ORDER DENYING CERTIFICATE OF APPEALABILITY *

George Ochoa, an Oklahoma prisoner sentenced to death in 1996, seeks a certificate of appealability (COA) to appeal the district court’s denial of a habeas petition challenging his competency to be executed under Ford v. Wainwright, 477 U.S. 399, 106 S.Ct. 2595, 91 L.Ed.2d 335 (1986), and Panetti v. Quarterman, 551 U.S. 930, 127 S.Ct. 2842, 168 L.Ed.2d 662 (2007). He has also moved for a stay of his execution, scheduled for December 4, 2012. We deny a COA, dismiss the appeal, and deny a stay as moot.

BACKGROUND

The details of Mr. Ochoa’s crimes have been recited elsewhere, see Ochoa v. State, 963 P.2d 583 (Okla.Crim.App.1998) (affirming conviction and sentence), and are not germane to this proceeding. He has unsuccessfully sought federal habeas relief in two prior petitions, the first raising numerous challenges to his conviction and sentence, see Ochoa v. Gibson, No. 5:99-ev-00538-R (W.D.Okla. Dec. 19, 2001), aff'd, Ochoa v. Workman, 451 Fed.Appx. 718 (10th Cir.2011), and the second challenging his death sentence under Atkins v.

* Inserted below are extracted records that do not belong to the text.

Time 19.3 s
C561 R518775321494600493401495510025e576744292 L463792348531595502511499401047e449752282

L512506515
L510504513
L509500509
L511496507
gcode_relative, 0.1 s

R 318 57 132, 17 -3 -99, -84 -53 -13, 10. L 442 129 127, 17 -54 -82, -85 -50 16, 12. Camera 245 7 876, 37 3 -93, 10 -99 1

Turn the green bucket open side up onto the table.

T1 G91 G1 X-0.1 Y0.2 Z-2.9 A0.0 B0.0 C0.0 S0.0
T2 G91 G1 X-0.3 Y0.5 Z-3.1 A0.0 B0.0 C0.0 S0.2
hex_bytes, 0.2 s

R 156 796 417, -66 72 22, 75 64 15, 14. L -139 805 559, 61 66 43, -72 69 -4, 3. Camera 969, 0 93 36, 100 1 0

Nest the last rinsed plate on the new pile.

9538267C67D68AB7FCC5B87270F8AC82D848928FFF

Virginia, 536 U.S. 304, 122 S.Ct. 2242, 153 L.Ed.2d 335 (2002), on the basis that he is mentally retarded, see Ochoa v. Sirmons, *707No. 5:06-cv-01348-R (W.D.Okla. March 10, 2010), aff'd, Ochoa v. Workman, 669 F.3d 1130 (10th Cir.2012), cert. denied, — U.S. -, 133 S.Ct. 321, 184 L.Ed.2d 190 (2012). On October 10, 2012, following the denial of certiorari with respect to the second habeas petition, the Oklahoma Court of Criminal Appeals set Mr. Ochoa’s execution for December 4, 2012.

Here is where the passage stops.